本考案は、水彩絵の具に代表される種々の筆記性に優れた画材用紙に関する。
現在、水彩画用紙には、フランス製のアルシェ(登録商標)などの用紙が知られている。これらは、絵画技法を多く適用する画材用紙においては、水彩絵の具に代表される絵画において、吸収性や発色性、紙面強度や筆の運び適性、得られる画風の印象等の特性を有するが、反面、高価格なため、利用者が限られている。

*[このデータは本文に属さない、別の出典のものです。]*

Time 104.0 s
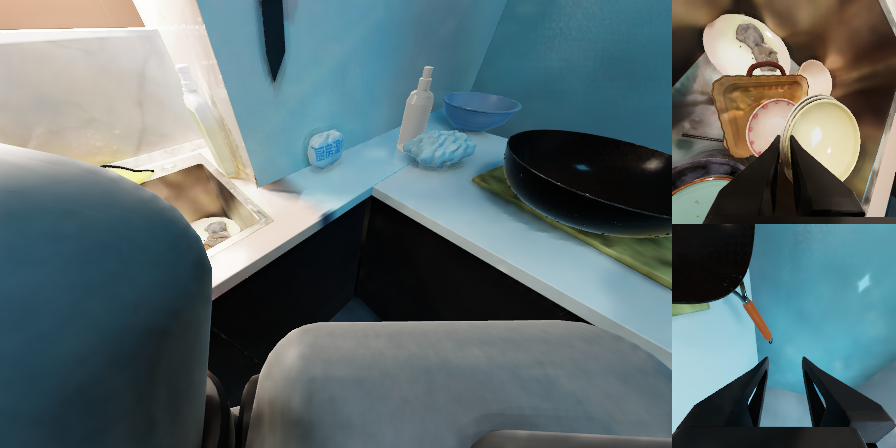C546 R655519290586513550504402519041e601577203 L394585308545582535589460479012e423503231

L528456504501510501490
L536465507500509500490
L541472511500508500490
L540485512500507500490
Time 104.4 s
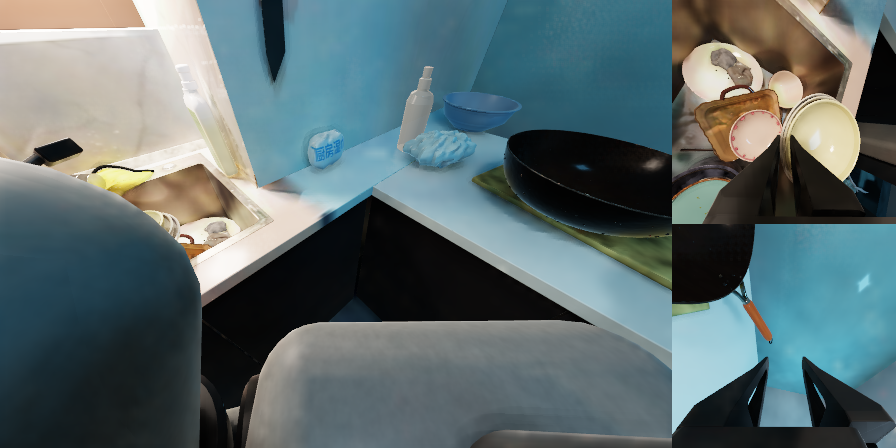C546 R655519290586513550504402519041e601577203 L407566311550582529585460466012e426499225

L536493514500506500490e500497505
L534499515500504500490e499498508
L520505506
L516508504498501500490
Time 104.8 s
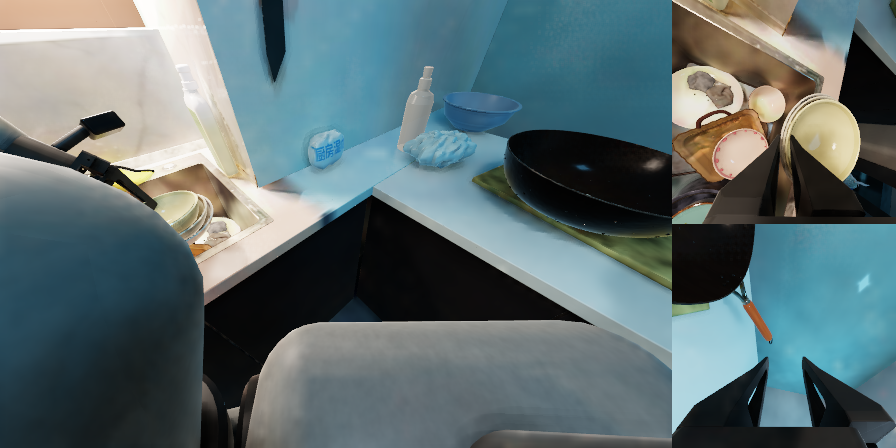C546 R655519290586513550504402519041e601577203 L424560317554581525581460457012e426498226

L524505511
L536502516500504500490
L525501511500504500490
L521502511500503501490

愛好者を多く持つアルシェ(登録商標)は、フランスのアルジョウィギンス社製で、コットンパルプ100%を原料とし、比較的手抄きに近い製法(半機械抄き)で製造されているものである。透明水彩といったものに代表される水系の絵画材に適しており、広く使用されている。この特徴としては、紙の内部までゼラチンを浸透させたサイジング処理がされており、紙面強度も強く、発色が良好な点である。製品のラインナップとしては、紙の表面性で荒目、細目、極細目があり、坪量も5種類ほどある。製品形態としては、シート品(平判)とロール品があり、色目はナチュラルホワイトとなっている。なお、水彩画のみでなく、黒鉛筆やコンテ等の絵画具においても適性を有している。

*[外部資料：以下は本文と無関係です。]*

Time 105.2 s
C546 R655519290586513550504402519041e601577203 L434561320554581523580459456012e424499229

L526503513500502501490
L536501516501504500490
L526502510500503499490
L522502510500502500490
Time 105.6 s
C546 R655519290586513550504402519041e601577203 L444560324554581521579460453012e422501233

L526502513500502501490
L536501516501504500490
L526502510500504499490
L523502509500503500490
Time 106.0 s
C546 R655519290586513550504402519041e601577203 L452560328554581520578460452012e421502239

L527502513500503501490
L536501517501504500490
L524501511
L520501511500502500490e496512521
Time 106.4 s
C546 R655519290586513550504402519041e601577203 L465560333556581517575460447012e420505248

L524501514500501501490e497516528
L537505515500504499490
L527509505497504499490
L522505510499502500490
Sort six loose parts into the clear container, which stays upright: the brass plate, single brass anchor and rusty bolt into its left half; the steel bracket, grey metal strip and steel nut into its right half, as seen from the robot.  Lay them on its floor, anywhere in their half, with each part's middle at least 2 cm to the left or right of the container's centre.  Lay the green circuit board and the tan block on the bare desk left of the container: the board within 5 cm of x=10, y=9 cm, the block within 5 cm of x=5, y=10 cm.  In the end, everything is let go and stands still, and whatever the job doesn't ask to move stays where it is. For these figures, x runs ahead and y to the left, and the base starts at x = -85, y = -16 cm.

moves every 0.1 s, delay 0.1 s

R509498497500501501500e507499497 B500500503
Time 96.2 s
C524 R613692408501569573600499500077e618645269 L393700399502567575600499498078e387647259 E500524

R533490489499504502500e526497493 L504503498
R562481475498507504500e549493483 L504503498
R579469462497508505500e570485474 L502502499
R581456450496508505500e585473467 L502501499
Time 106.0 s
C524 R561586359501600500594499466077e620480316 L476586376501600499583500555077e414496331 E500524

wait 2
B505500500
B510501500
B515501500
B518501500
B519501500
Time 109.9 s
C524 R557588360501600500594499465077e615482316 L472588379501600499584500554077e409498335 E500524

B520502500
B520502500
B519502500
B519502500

これらのコットンパルプを使用した画材用紙は、独特な風合いを持たせるために、半機械抄きで抄紙、又は、板紙や洋紙を抄紙するような通常の抄紙機とは異なる特別な設備で生産されることもある。コットンパルプの使用によれば、軽くて弾力性に富み、不透明で柔らかく、嵩高なラフなシートが得られる。水彩具の絵画を想定した場合には、相当な量の水分をブラシで供給し、かつ、そのブラシで複数回、紙面上でタッピングしたり、ブラッシングあるいは、スクラッチの動作を行ったりと、紙面においてはかなりの負荷がかかるため、強靭な強度が求められる。それ故にその特性から、コットンパルプの適用は効果的なものとなる。しかしながら、生産性(生産能力、効率を含む)を上げるには、通常の木材パルプを使用し、汎用的な抄紙機で抄紙し、特別で高価な紙料薬品を適用しないことが望まれる。
通常の木材パルプを使用したものとしては、以下のものが挙げられる。
特許文献1では、水性、アルコール性、油性の各マーカーに対する適性、パステル適性、鉛筆適性及び、水彩絵の具適性のいずれも有する画材用紙に関する技術である。特許文献2では、水彩絵の具を使用して油彩画様の重厚かつ立体感を持った仕上がりを得ることができる画用紙についての技術である。そして、特許文献3では、従来のバージンパルプからなる画用紙の品質を上回る古紙再生画用紙を得ることを課題としているが、白色度80%以上のケミカルパルプを主原料とする古紙を50質量%以上配合した用紙であり、用紙の仕上げ密度を0.55〜0.80g/cmと範囲規定し、かつ、仕上白色度を80%以上としたことで、所望の特性が得られるとしている。しかしいずれの用紙であっても、コットンパルプで実現されるような軽くて弾力性に富み、不透明で柔らかく、嵩高なラフな用紙が得られることはなく、コットンパルプと比較して絵画を作成するのに適しているとはいえない。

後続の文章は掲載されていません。